Review by Ian Keogh
As interesting as the background elements were, Mark Waid’s vision for the Hulk never entirely gelled over the course of Agent of S.H.I.E.L.D. That was partly down to some unconvincing artwork. With Walter Simonson allocated to Gods and Monster that’s rectified at a stroke. The sample art is his opening page, radiating power with an enraged Hulk bursting from the panel boundary at the top and barely constrained by the remainder. It’s the Hulk as he should be seen, and Simonson is by some distance the best artist to work on the Indestructible Hulk series. This is helped by Waid’s plot enabling Simonson to revisit former glories, featuring Thor, Frost Giants and the opportunity for Kirbyesque machinery. Superhero comics should produce wonder and awe, and Simonson supplies it on every page.

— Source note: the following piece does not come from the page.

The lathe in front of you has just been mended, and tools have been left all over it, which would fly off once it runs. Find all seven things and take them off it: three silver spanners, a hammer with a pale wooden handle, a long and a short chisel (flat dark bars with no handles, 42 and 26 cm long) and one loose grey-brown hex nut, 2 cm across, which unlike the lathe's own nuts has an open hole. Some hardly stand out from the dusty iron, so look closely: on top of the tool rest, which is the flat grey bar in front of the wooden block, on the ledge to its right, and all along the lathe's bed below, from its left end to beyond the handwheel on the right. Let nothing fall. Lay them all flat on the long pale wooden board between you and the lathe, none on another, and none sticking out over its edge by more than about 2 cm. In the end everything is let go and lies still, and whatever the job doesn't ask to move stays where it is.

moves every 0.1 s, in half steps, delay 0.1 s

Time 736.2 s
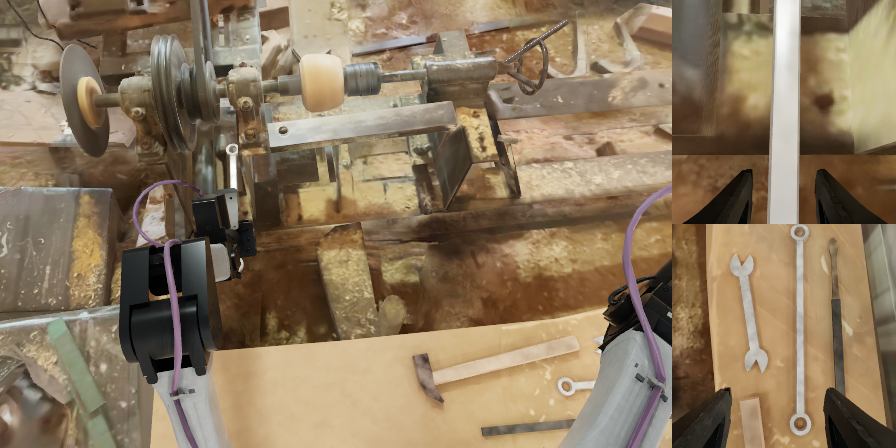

To be fair to Waid, an imaginative script prompting great images is down to him, as over three chapters there’s never a point where the tension lapses or where the story drops the frenetic pace. Gods and Monster is collection worth buying for this story alone.
Not that the remainder is chicken fodder. Bruce Banner’s arrangement with S.H.I.E.L.D. was arrived at via some watertight legal agreements and documentation held by someone Banner trusted. We find out who that is as Daredevil teams with the Hulk on an illegal arms shipment bust. It’s another clever plot from Waid, but an indication of how important artistic interpretation is to any story. Matteo Scalera’s pages have their moments, a page where Daredevil enters a bar with the Hulk nicely presented, but most of the time he’s intent on keeping his illustration to head and shoulders viewpoints, when distance would be more appropriate. It leaves the story crowded and cramped. Still, as noted, it’s the Waid and Simonson combination that sells this graphic novel. S.M.A.S.H. Time is next. Both are also to be found within Indestructible Hulk By Mark Waid: The Complete Collection.